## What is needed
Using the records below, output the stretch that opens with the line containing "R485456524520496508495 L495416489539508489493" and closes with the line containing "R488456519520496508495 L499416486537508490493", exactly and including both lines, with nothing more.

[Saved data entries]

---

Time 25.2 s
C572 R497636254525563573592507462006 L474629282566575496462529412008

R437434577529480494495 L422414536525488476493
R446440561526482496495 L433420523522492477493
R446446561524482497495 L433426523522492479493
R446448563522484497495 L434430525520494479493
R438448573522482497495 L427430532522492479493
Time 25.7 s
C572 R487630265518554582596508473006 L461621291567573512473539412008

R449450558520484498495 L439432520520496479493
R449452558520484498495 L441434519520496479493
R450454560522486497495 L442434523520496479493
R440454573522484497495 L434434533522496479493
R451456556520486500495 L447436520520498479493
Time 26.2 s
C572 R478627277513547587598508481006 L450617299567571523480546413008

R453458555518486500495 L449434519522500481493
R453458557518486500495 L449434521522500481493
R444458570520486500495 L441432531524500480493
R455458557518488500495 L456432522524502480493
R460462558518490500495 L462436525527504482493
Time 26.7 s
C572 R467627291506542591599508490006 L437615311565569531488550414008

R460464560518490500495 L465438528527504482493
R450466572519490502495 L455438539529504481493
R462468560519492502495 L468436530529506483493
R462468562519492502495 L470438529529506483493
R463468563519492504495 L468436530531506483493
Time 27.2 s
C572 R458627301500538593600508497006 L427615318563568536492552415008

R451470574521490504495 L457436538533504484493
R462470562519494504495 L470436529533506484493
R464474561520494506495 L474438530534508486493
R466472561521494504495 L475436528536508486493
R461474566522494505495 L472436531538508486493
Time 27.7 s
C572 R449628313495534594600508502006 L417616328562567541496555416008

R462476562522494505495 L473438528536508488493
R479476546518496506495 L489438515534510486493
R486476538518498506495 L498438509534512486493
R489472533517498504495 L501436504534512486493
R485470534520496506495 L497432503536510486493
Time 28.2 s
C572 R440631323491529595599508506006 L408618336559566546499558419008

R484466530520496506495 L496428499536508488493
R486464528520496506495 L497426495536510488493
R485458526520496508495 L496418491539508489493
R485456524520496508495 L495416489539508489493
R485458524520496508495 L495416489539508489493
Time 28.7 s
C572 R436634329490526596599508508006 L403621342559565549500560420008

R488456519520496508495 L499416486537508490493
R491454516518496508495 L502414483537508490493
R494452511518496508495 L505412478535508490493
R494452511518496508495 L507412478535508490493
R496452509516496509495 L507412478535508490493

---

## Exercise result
R485456524520496508495 L495416489539508489493
R485458524520496508495 L495416489539508489493
Time 28.7 s
C572 R436634329490526596599508508006 L403621342559565549500560420008

R488456519520496508495 L499416486537508490493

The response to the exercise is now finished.